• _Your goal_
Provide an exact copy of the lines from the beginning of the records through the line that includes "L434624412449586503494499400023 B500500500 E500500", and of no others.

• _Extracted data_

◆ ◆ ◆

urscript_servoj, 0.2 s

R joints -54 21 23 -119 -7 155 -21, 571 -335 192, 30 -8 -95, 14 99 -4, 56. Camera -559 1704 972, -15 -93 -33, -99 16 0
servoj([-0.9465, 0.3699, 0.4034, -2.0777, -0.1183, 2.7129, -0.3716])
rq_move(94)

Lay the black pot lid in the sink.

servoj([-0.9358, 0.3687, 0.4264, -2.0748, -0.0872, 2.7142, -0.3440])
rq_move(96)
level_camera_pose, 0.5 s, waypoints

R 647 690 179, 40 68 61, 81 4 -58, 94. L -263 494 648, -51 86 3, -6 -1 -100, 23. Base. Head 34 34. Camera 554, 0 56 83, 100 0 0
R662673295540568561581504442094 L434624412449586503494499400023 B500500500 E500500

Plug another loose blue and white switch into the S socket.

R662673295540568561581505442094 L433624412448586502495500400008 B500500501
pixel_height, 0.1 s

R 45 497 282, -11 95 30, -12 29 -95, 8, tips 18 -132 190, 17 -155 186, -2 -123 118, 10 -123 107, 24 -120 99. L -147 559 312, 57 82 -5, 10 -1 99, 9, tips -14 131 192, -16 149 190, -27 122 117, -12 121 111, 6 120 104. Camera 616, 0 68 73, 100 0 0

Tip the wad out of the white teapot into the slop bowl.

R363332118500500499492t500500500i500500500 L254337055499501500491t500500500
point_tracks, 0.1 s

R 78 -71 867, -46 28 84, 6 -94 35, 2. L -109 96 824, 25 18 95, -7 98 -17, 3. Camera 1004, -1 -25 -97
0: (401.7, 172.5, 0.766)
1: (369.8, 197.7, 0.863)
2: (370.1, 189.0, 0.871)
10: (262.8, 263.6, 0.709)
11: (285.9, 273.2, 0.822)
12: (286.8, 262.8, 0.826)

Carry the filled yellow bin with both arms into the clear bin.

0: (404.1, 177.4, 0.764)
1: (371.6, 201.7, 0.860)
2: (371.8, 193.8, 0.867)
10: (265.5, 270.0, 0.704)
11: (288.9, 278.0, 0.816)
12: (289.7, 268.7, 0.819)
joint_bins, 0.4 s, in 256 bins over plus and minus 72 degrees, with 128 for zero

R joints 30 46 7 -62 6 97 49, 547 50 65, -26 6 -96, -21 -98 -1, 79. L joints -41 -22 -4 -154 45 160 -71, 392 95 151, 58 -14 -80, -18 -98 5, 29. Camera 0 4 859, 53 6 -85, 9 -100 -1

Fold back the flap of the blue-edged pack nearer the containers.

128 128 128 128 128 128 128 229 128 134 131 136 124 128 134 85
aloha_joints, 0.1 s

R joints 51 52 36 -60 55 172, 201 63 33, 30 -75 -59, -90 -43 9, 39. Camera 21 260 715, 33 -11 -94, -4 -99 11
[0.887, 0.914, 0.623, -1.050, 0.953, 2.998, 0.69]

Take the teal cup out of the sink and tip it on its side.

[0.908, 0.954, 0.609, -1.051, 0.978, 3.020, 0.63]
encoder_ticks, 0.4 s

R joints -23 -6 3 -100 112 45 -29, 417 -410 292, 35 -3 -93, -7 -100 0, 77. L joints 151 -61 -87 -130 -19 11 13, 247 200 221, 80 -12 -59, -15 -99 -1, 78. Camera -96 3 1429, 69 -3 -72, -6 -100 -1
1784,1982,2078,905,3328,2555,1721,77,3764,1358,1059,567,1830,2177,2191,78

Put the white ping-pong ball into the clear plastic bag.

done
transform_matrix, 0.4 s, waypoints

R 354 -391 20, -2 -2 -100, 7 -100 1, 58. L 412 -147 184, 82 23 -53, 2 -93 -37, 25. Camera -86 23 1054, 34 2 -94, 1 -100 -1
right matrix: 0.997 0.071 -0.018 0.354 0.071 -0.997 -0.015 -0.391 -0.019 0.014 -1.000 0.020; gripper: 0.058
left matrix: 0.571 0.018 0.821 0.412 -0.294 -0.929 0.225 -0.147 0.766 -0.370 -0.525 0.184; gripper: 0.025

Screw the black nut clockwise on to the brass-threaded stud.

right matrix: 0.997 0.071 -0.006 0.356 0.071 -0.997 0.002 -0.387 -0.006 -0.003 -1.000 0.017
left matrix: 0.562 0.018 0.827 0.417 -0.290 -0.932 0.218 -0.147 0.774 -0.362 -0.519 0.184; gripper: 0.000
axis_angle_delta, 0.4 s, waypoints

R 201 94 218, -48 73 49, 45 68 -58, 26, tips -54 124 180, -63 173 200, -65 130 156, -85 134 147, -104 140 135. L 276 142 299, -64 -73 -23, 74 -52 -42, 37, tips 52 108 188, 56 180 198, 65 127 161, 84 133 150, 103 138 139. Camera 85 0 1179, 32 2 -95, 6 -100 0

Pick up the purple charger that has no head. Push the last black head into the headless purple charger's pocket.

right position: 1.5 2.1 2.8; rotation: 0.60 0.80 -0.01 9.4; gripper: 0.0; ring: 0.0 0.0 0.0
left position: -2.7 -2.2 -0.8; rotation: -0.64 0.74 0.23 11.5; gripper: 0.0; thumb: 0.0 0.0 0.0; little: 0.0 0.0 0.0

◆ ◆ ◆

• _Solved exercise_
urscript_servoj, 0.2 s

R joints -54 21 23 -119 -7 155 -21, 571 -335 192, 30 -8 -95, 14 99 -4, 56. Camera -559 1704 972, -15 -93 -33, -99 16 0
servoj([-0.9465, 0.3699, 0.4034, -2.0777, -0.1183, 2.7129, -0.3716])
rq_move(94)

Lay the black pot lid in the sink.

servoj([-0.9358, 0.3687, 0.4264, -2.0748, -0.0872, 2.7142, -0.3440])
rq_move(96)
level_camera_pose, 0.5 s, waypoints

R 647 690 179, 40 68 61, 81 4 -58, 94. L -263 494 648, -51 86 3, -6 -1 -100, 23. Base. Head 34 34. Camera 554, 0 56 83, 100 0 0
R662673295540568561581504442094 L434624412449586503494499400023 B500500500 E500500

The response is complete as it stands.